Benchmark Infrastructure

Tool Description
QASMBench 10 standard + 3 large (20-24 qubit) circuits
Benchpress Adapter Cross-SDK benchmarking API
Turnusol Test 8-test quality litmus test

Parameter Sweep

from quanta import sweep

results = sweep(my_circuit, params={"theta": [0, 0.5, 1.0, 1.5]})
for r in results:
    print(r.summary())

Visualization

  • Probability histogram: print(result)
  • Dirac notation: result.dirac_notation()
  • Statevector display: show_statevector(sv, n)

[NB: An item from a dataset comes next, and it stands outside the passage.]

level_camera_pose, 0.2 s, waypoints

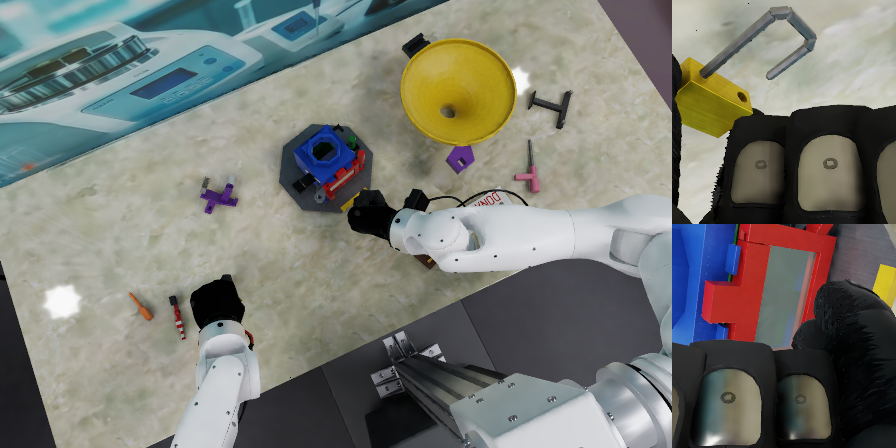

MCP Server (AI Integration)

Quanta SDK can be used as an MCP (Model Context Protocol) server, allowing AI assistants like Claude to perform quantum simulations.

Tool Description
run_circuit Execute arbitrary quantum circuits
create_bell_state Quick entanglement demonstration
grover_search Grover's search algorithm
shor_factor Shor's integer factoring
simulate_noise Noisy circuit simulation (7 channels)
list_gates Available gate reference
explain_result Interpret measurement results
# Local (Claude Desktop)
fastmcp install quanta/mcp_server.py --name "Quanta Quantum SDK"

# Remote (Cloud Run)
python -m quanta.mcp_server --transport sse --port 8080

Deployment

Target Method Use Case
Local pip install quanta-sdk Development, research
Claude Desktop fastmcp install AI-assisted simulation
Cloud Run Dockerfile.mcp + CI/CD Always-on MCP server
Lambda/Functions Lightweight package Serverless computation
CI/CD Pipeline pip install quanta-sdk Automated QC testing

Lightweight advantage: Pure Python + NumPy only. No heavy framework dependencies. Ideal for serverless, edge computing, and embedding in CI/CD pipelines.